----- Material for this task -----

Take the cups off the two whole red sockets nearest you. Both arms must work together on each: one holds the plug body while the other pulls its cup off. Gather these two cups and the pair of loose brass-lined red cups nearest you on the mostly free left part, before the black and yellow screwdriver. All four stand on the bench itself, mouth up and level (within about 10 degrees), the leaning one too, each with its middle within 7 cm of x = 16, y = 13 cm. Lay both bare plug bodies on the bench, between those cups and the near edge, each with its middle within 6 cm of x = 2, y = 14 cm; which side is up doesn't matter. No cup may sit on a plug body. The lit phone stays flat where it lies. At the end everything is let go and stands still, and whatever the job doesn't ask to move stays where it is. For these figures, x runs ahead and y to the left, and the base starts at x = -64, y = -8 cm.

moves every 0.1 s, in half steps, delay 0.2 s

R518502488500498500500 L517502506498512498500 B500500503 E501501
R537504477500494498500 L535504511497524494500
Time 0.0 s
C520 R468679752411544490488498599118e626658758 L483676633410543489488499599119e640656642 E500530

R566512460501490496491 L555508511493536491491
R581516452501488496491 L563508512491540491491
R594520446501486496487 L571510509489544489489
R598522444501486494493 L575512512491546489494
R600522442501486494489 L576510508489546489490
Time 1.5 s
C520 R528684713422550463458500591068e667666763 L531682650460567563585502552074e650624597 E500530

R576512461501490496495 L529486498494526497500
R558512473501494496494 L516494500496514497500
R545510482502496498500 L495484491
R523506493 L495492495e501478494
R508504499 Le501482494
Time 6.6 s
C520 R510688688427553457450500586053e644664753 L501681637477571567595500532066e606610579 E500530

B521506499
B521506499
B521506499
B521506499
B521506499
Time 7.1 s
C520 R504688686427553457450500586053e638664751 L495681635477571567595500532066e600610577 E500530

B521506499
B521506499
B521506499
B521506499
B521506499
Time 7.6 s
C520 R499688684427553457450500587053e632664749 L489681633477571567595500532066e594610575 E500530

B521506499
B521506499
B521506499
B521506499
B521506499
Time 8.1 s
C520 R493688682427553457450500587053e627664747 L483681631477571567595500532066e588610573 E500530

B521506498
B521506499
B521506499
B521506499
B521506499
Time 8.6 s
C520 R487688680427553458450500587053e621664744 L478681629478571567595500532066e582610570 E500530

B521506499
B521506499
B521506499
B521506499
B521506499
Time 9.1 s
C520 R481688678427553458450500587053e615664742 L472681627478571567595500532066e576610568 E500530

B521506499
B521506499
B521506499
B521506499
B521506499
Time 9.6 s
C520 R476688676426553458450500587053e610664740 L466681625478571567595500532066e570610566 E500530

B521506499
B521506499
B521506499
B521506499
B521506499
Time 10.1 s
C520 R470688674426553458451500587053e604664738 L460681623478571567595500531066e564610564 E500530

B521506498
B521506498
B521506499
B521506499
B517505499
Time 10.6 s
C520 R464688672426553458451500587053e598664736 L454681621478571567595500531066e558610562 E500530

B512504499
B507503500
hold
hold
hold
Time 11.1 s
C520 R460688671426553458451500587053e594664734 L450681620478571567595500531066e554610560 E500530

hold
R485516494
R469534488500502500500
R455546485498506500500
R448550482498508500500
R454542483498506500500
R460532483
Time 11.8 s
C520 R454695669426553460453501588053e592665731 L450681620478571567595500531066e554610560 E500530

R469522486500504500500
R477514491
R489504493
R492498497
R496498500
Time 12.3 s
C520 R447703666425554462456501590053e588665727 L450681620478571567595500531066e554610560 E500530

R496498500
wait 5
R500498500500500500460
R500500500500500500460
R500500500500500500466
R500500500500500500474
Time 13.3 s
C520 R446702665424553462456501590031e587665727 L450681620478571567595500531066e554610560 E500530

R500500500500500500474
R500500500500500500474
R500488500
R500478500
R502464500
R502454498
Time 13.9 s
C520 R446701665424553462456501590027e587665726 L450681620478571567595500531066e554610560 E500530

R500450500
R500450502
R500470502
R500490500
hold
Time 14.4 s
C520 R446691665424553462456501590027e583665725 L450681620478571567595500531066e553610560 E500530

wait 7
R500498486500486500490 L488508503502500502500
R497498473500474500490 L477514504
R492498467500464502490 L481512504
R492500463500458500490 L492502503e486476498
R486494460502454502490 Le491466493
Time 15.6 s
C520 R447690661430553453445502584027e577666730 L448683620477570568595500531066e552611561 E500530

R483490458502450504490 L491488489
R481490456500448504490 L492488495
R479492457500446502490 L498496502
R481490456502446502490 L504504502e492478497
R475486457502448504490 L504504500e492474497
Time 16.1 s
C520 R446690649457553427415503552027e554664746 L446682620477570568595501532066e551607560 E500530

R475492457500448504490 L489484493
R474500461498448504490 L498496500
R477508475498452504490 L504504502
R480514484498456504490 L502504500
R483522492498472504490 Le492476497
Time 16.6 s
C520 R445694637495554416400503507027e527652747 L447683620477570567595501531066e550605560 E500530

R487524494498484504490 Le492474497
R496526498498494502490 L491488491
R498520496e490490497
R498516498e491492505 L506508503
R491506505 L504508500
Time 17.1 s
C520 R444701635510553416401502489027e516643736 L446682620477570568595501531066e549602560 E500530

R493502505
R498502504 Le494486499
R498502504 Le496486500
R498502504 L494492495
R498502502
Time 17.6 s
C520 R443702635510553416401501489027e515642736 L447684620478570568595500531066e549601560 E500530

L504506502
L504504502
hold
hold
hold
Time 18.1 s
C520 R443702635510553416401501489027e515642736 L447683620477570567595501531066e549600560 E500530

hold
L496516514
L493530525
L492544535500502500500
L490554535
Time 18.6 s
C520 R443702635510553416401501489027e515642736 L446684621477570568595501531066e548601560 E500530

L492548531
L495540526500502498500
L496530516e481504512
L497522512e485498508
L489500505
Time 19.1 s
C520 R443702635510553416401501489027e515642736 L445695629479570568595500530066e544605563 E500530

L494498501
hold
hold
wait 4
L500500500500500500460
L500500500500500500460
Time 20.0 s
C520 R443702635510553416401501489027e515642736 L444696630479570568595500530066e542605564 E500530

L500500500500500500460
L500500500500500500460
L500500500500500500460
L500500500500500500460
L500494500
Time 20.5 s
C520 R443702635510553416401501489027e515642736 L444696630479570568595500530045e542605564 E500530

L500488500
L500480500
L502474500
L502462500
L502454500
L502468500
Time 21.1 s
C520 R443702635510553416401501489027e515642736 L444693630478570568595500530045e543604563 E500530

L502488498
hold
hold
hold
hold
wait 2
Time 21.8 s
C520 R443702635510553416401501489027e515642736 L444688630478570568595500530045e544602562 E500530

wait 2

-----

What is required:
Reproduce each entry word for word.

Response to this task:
Take the cups off the two whole red sockets nearest you. Both arms must work together on each: one holds the plug body while the other pulls its cup off. Gather these two cups and the pair of loose brass-lined red cups nearest you on the mostly free left part, before the black and yellow screwdriver. All four stand on the bench itself, mouth up and level (within about 10 degrees), the leaning one too, each with its middle within 7 cm of x = 16, y = 13 cm. Lay both bare plug bodies on the bench, between those cups and the near edge, each with its middle within 6 cm of x = 2, y = 14 cm; which side is up doesn't matter. No cup may sit on a plug body. The lit phone stays flat where it lies. At the end everything is let go and stands still, and whatever the job doesn't ask to move stays where it is. For these figures, x runs ahead and y to the left, and the base starts at x = -64, y = -8 cm.

moves every 0.1 s, in half steps, delay 0.2 s

R518502488500498500500 L517502506498512498500 B500500503 E501501
R537504477500494498500 L535504511497524494500
Time 0.0 s
C520 R468679752411544490488498599118e626658758 L483676633410543489488499599119e640656642 E500530

R566512460501490496491 L555508511493536491491
R581516452501488496491 L563508512491540491491
R594520446501486496487 L571510509489544489489
R598522444501486494493 L575512512491546489494
R600522442501486494489 L576510508489546489490
Time 1.5 s
C520 R528684713422550463458500591068e667666763 L531682650460567563585502552074e650624597 E500530

R576512461501490496495 L529486498494526497500
R558512473501494496494 L516494500496514497500
R545510482502496498500 L495484491
R523506493 L495492495e501478494
R508504499 Le501482494
Time 6.6 s
C520 R510688688427553457450500586053e644664753 L501681637477571567595500532066e606610579 E500530

B521506499
B521506499
B521506499
B521506499
B521506499
Time 7.1 s
C520 R504688686427553457450500586053e638664751 L495681635477571567595500532066e600610577 E500530

B521506499
B521506499
B521506499
B521506499
B521506499
Time 7.6 s
C520 R499688684427553457450500587053e632664749 L489681633477571567595500532066e594610575 E500530

B521506499
B521506499
B521506499
B521506499
B521506499
Time 8.1 s
C520 R493688682427553457450500587053e627664747 L483681631477571567595500532066e588610573 E500530

B521506498
B521506499
B521506499
B521506499
B521506499
Time 8.6 s
C520 R487688680427553458450500587053e621664744 L478681629478571567595500532066e582610570 E500530

B521506499
B521506499
B521506499
B521506499
B521506499
Time 9.1 s
C520 R481688678427553458450500587053e615664742 L472681627478571567595500532066e576610568 E500530

B521506499
B521506499
B521506499
B521506499
B521506499
Time 9.6 s
C520 R476688676426553458450500587053e610664740 L466681625478571567595500532066e570610566 E500530

B521506499
B521506499
B521506499
B521506499
B521506499
Time 10.1 s
C520 R470688674426553458451500587053e604664738 L460681623478571567595500531066e564610564 E500530

B521506498
B521506498
B521506499
B521506499
B517505499
Time 10.6 s
C520 R464688672426553458451500587053e598664736 L454681621478571567595500531066e558610562 E500530

B512504499
B507503500
hold
hold
hold
Time 11.1 s
C520 R460688671426553458451500587053e594664734 L450681620478571567595500531066e554610560 E500530

hold
R485516494
R469534488500502500500
R455546485498506500500
R448550482498508500500
R454542483498506500500
R460532483
Time 11.8 s
C520 R454695669426553460453501588053e592665731 L450681620478571567595500531066e554610560 E500530

R469522486500504500500
R477514491
R489504493
R492498497
R496498500
Time 12.3 s
C520 R447703666425554462456501590053e588665727 L450681620478571567595500531066e554610560 E500530

R496498500
wait 5
R500498500500500500460
R500500500500500500460
R500500500500500500466
R500500500500500500474
Time 13.3 s
C520 R446702665424553462456501590031e587665727 L450681620478571567595500531066e554610560 E500530

R500500500500500500474
R500500500500500500474
R500488500
R500478500
R502464500
R502454498
Time 13.9 s
C520 R446701665424553462456501590027e587665726 L450681620478571567595500531066e554610560 E500530

R500450500
R500450502
R500470502
R500490500
hold
Time 14.4 s
C520 R446691665424553462456501590027e583665725 L450681620478571567595500531066e553610560 E500530

wait 7
R500498486500486500490 L488508503502500502500
R497498473500474500490 L477514504
R492498467500464502490 L481512504
R492500463500458500490 L492502503e486476498
R486494460502454502490 Le491466493
Time 15.6 s
C520 R447690661430553453445502584027e577666730 L448683620477570568595500531066e552611561 E500530

R483490458502450504490 L491488489
R481490456500448504490 L492488495
R479492457500446502490 L498496502
R481490456502446502490 L504504502e492478497
R475486457502448504490 L504504500e492474497
Time 16.1 s
C520 R446690649457553427415503552027e554664746 L446682620477570568595501532066e551607560 E500530

R475492457500448504490 L489484493
R474500461498448504490 L498496500
R477508475498452504490 L504504502
R480514484498456504490 L502504500
R483522492498472504490 Le492476497
Time 16.6 s
C520 R445694637495554416400503507027e527652747 L447683620477570567595501531066e550605560 E500530

R487524494498484504490 Le492474497
R496526498498494502490 L491488491
R498520496e490490497
R498516498e491492505 L506508503
R491506505 L504508500
Time 17.1 s
C520 R444701635510553416401502489027e516643736 L446682620477570568595501531066e549602560 E500530

R493502505
R498502504 Le494486499
R498502504 Le496486500
R498502504 L494492495
R498502502
Time 17.6 s
C520 R443702635510553416401501489027e515642736 L447684620478570568595500531066e549601560 E500530

L504506502
L504504502
hold
hold
hold
Time 18.1 s
C520 R443702635510553416401501489027e515642736 L447683620477570567595501531066e549600560 E500530

hold
L496516514
L493530525
L492544535500502500500
L490554535
Time 18.6 s
C520 R443702635510553416401501489027e515642736 L446684621477570568595501531066e548601560 E500530

L492548531
L495540526500502498500
L496530516e481504512
L497522512e485498508
L489500505
Time 19.1 s
C520 R443702635510553416401501489027e515642736 L445695629479570568595500530066e544605563 E500530

L494498501
hold
hold
wait 4
L500500500500500500460
L500500500500500500460
Time 20.0 s
C520 R443702635510553416401501489027e515642736 L444696630479570568595500530066e542605564 E500530

L500500500500500500460
L500500500500500500460
L500500500500500500460
L500500500500500500460
L500494500
Time 20.5 s
C520 R443702635510553416401501489027e515642736 L444696630479570568595500530045e542605564 E500530

L500488500
L500480500
L502474500
L502462500
L502454500
L502468500
Time 21.1 s
C520 R443702635510553416401501489027e515642736 L444693630478570568595500530045e543604563 E500530

L502488498
hold
hold
hold
hold
wait 2
Time 21.8 s
C520 R443702635510553416401501489027e515642736 L444688630478570568595500530045e544602562 E500530

wait 2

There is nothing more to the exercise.